A.Badiou - Vous oubliez de préciser de quelle égalité il s’agit. “Egalité” ne signifie aucunement la mise en équivalence généralisée des opinions. Ça c’est une définition absolument misérable de l’égalité. Je reviens donc à mon aristocratisme essentiel : toute égalité est relative au système de vérité auquel elle se réfère. Sans quoi l’égalité des opinions n’est en rien discernable de l'égalité marchande elle-même : c’est la substitualité des opinions, exactement comme la monnaie est substituable (...)  Il est quand même frappant de voir que l’on assiste bel et bien à la dissolution de toutes les formes traditionnelles de l’autorité, et pour une raison que je crois simple : la hiérarchie, et  non l’équivalence, des opinions constitue une subjectivité qui est hétérogène au capitalisme. La capitalisme demande une subjectivité séparée, individuelle et consommatrice. Et même Internet est un instrument de façonnage d’une subjectivité de ce type. Une subjectivité solitaire pour qui son opinion la plus spontanée mérite d’être inscrite à la face du monde, en équivalence à toutes les autres. Mais ça, qu’est-ce que c’est ? C’est le sujet rêvé pour le capitalisme!

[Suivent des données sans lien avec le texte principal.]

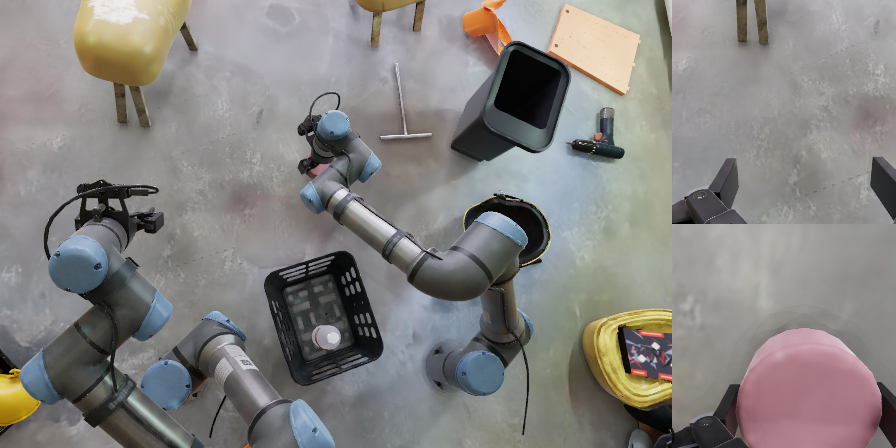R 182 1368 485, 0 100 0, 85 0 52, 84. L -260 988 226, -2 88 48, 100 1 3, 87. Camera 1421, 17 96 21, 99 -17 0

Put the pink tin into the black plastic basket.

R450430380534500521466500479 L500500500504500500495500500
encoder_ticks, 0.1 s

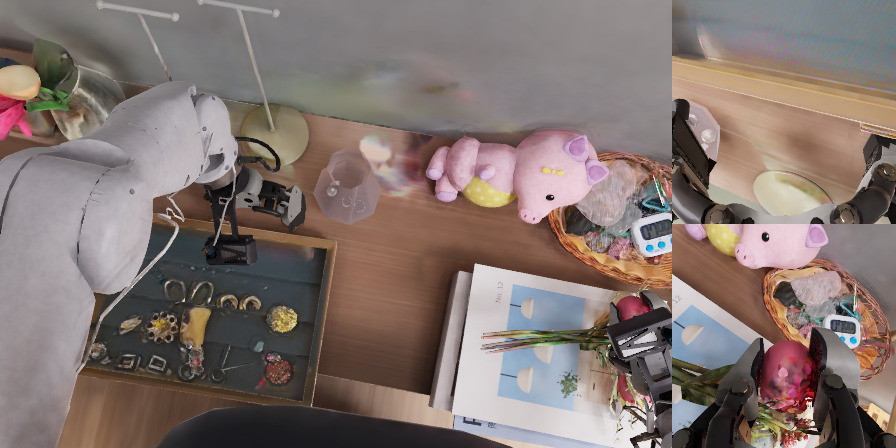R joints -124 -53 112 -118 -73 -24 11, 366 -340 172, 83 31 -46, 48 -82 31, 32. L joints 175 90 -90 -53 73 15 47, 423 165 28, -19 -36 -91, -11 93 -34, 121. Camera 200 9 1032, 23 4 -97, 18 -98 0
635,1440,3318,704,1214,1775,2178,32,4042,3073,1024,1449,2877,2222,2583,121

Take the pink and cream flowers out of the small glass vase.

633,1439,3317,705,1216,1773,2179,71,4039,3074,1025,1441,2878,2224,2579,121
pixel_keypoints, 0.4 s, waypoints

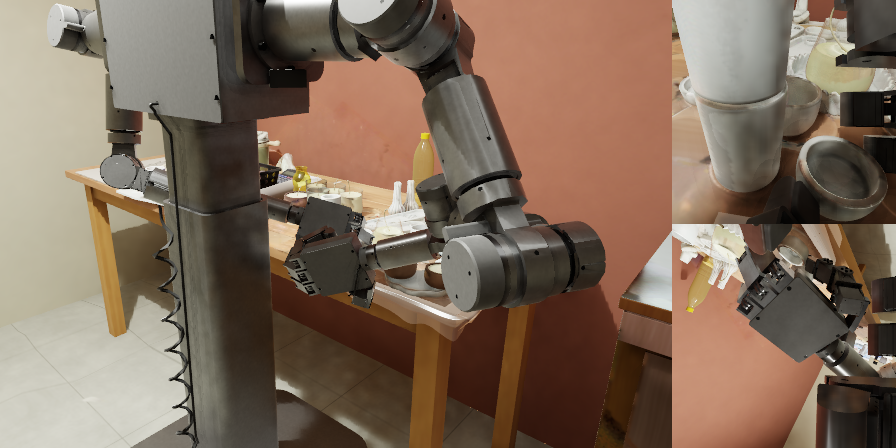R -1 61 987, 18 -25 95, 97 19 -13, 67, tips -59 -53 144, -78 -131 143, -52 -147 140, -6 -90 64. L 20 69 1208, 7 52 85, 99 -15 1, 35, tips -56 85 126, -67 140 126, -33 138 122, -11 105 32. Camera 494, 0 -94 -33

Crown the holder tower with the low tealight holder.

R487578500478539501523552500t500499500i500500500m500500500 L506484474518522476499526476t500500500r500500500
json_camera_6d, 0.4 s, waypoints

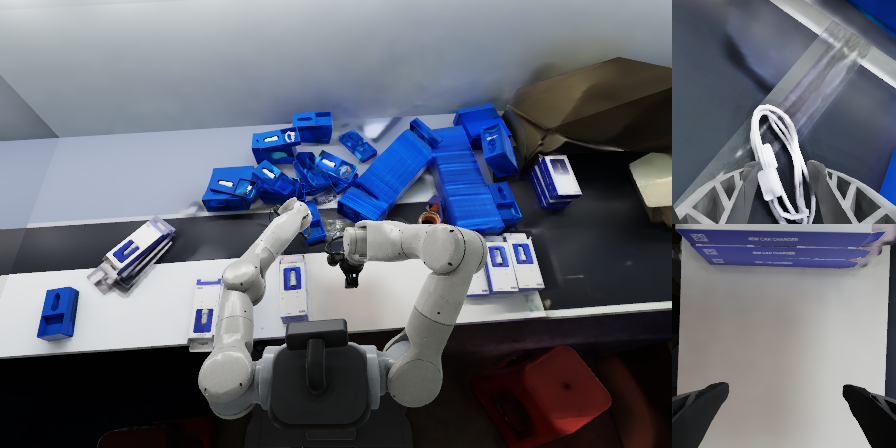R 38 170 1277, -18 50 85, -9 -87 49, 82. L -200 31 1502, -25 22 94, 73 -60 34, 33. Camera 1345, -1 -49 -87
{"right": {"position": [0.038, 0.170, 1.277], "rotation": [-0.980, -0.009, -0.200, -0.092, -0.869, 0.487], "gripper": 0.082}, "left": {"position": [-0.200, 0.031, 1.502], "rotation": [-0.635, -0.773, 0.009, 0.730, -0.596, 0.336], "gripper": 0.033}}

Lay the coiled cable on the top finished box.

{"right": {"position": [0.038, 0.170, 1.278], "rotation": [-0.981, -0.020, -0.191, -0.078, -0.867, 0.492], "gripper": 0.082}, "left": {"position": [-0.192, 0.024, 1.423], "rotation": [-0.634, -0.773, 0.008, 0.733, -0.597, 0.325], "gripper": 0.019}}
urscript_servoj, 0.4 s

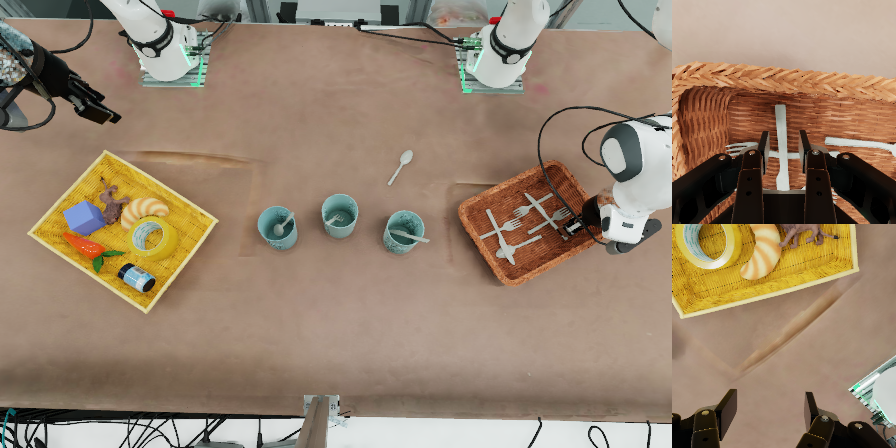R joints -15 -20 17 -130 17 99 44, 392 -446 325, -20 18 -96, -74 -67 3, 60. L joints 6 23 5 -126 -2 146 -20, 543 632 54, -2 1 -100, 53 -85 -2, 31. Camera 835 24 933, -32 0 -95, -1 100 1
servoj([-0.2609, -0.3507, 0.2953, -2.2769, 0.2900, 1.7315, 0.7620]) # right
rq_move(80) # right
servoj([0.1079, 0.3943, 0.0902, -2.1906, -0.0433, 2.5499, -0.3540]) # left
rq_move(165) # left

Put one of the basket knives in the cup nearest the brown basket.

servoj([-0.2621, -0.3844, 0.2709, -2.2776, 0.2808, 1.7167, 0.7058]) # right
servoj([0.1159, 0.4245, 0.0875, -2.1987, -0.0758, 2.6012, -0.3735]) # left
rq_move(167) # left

Celui-ci ne veut surtout pas de sujet pour qui il existe des valeurs non substituables. qu’est-ce qu’il pourrait faire d’un sujet qui aime la beauté, l’amour, la politique révolutionnaire,  les mathématiques pures, ou même d’un sujet, comme vous et moi, qui aime son pays ? Il n’en a rien à faire, car ça ne correspond en rien à la circulation qu’il organise.

Et l’échange final 

A.Finkielkraut - Je prends acte sans plaisir, pour ma part, de notre entrée dans une époque post-nationale. C’est sans doute parce que la France se défait que j’éprouve à son endroit ce patriotisme de compassion dont parlait Simone Weil. Ce que je regrette aujourd’hui c’est de voir la bien-pensance s’acharner contre une telle tendresse. Cela ne fait qu’aggraver la mélancolie que vous avez remarquée tout au long de ce dialogue.
A.Badiou - Lorsque je la dis vôtre, c’est toujours avec une sourde inclination à la partager. Je pense que vous ne m’avez pas entendu sur ce point. Et j’irai même jusqu’à définir toute une partie de ce que je fais comme une lutte énergique contre cette mélancolie.

Un grand plaisir que la lecture de ce dialogue rare entre deux interlocuteurs intransigeants - l’un faisant assaut de culture l’autre de dialectique - loin de tout consensus certes, mais dans le respect et l’estime de l'autre.

Badiou/Finkielkraut, L’Explication, Ed.Lignes, 2010, 172 p.